Food Fight

Food Fight is an action arcade game, originally released in 1983. You play as Charley Chuck, a small boy trying to eat an ice cream before it melts, whilst a number of angry chefs try to stop you.

Gameplay

Food Fight is an endless series of levels. The player, Charley Chuck, starts each level on the right edge of the screen. The object of the game is simple -- cross the screen and eat the giant ice cream cone at the left edge of the screen before it melts away. The controls are equally simple -- a joystick (which moves the player) and a single button. But naturally, things are not quite that easy. The screen is scattered with holes, and from those holes emerge chefs with murderous intent. The player must avoid being touched by the chefs and falling down the holes. To assist the player, the screen also contains several piles of food. When the player touches a pile, he automatically picks up a piece of food; pressing the button throws the food in the direction the player is facing. If the food hits a chef, the chef is splattered and knocked off the screen (though he will quickly respawn from a hole).

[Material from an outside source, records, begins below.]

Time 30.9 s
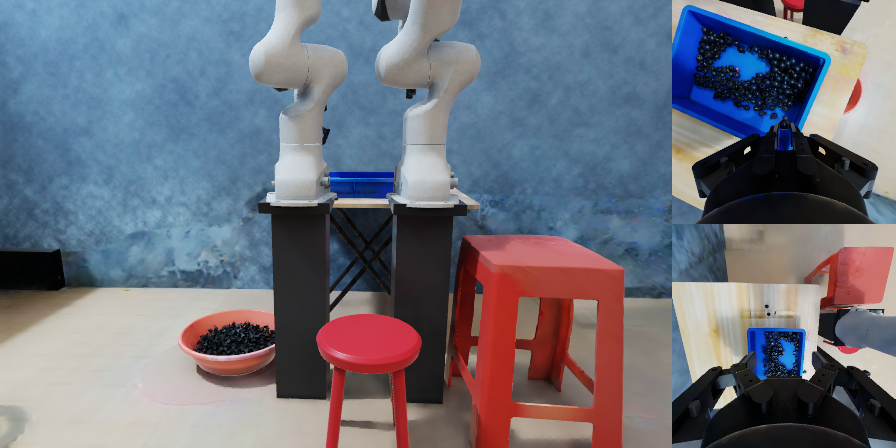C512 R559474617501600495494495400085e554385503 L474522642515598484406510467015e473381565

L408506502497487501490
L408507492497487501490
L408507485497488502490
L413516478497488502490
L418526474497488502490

Different types of food have different ballistic properties. Tomatoes and bananas are the rifles of the food-fighting world -- they work at long range, but require accuracy. Peas act as shotguns -- they cover a wider arc, but have short range. Pies fall in between these extremes. Holding onto a last piece of food as the player eats the cone is a good strategy, as the player then begins the next level with that food still in hand.

In the first level, only two chefs appear, and those chefs can only harm the player by actually reaching him. But in later levels, four chefs appear, and now the chefs can fire back -- they will pick up food from piles and throw it as well. This makes things much more difficult for the player, though a skillful player can sometimes manipulate one chef into picking off another, or trick a chef into falling down a hole. (As in the Pac-Man franchise, the four chefs employ slightly different strategies; for example, one chef will try to block the player's escape by staying halfway between the player and the cone.)

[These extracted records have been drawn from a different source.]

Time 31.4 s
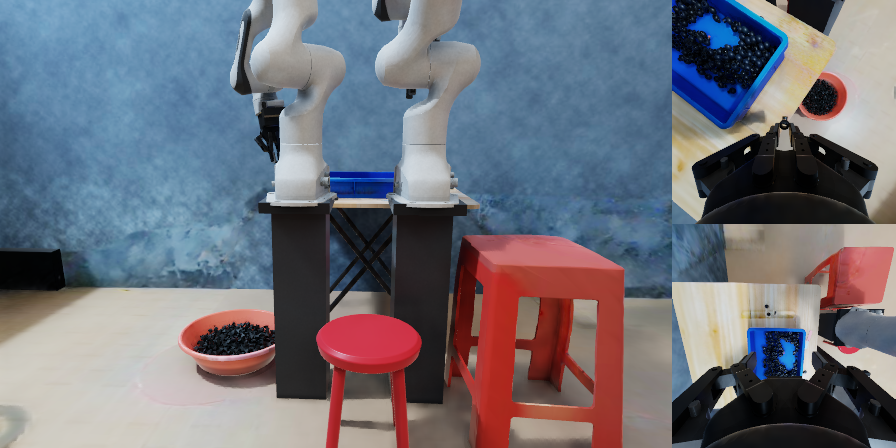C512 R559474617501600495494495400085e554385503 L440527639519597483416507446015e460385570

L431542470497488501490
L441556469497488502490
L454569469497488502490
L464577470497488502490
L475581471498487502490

The player defeats each level by reaching the cone in time. Points are scored for eating the cone, for plonking chefs with food (the points increase as the player hits more chefs on each level, giving the player an incentive to stay and take risks rather than just diving for the cone), and for unused food. A life is lost if the player is caught by a chef, hit by thrown food, falls down a hole, or takes too much time and allows the cone to completely melt away. Each time a life is lost, the level resets from the beginning.

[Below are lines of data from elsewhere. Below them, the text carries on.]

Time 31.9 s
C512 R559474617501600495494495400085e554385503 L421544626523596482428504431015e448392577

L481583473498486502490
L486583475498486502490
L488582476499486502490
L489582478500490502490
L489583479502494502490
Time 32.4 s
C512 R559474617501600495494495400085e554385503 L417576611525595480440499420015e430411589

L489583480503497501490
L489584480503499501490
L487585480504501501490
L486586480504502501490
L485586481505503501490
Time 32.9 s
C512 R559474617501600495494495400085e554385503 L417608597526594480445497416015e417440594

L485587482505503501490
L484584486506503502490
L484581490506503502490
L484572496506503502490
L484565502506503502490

Every fifth level features giant slices of watermelon taking the place of normal food piles on the board. Watermelons are nature's perfect weapon -- they never run out, so a player standing on a watermelon pile can throw infinite watermelon slices at the enemy. This makes watermelon levels great for racking up points, though the player must still be careful not to let time run out (and of course, all this infinite food is available to the chefs as well).

A notable feature of Food Fight was " instant replay". Every few levels -- especially if the player had a particularly narrow escape -- the game would immediately play back the entire level, complete with bouncy theme music carefully composed so that it would reach its climax just as the player reached the cone.

Releases

Food Fight was originally released as an arcade cabinet. It was very unusual in that it featured a "49-way joystick", a primitive analog stick that could detect three different levels of upward, downward, leftward, and rightward movement. This allowed the player some fairly precise control over the aiming of edible weaponry. Although the Atari name can be found attached to the game it was actually developed by General Computer Corporation. GCC was a small video game company that was known for making mod-kits to existing arcade games. Atari sued GCC for the non-licensed mods but would later drop the suit and hire GCC to develop two games for their arcade division and multiple Atari 2600 and 5200 games.

The game was later ported to the Atari 7800. This is a quite faithful port, though it suffers from slowdown at times. It includes the instant replay feature, though with an interesting bug -- occasionally a piece of food that barely missed the player during the actual play of the level will hit the player during the replay. When this occurs, the game will go through the death animation, deduct a life, then display a quick apology ("OOPPS MISSED"[sic] or "ALMOST MADE IT"), award an extra life, and go on to the next level. If the player then immediately ends the game, this instant replay will be repeatedly displayed during the attract mode, sometimes with the food hitting the player, sometimes with it missing as expected.

The game was also released for the Atari XE, though that version suffers from slowdown as well. The game was apparently prototyped for the Atari ST, but never released.

The arcade version of Food Fight was released for Game Room, with the Xbox 360 controller's analog stick emulating the original 49-way controller. This release supports ranked mode and challenges.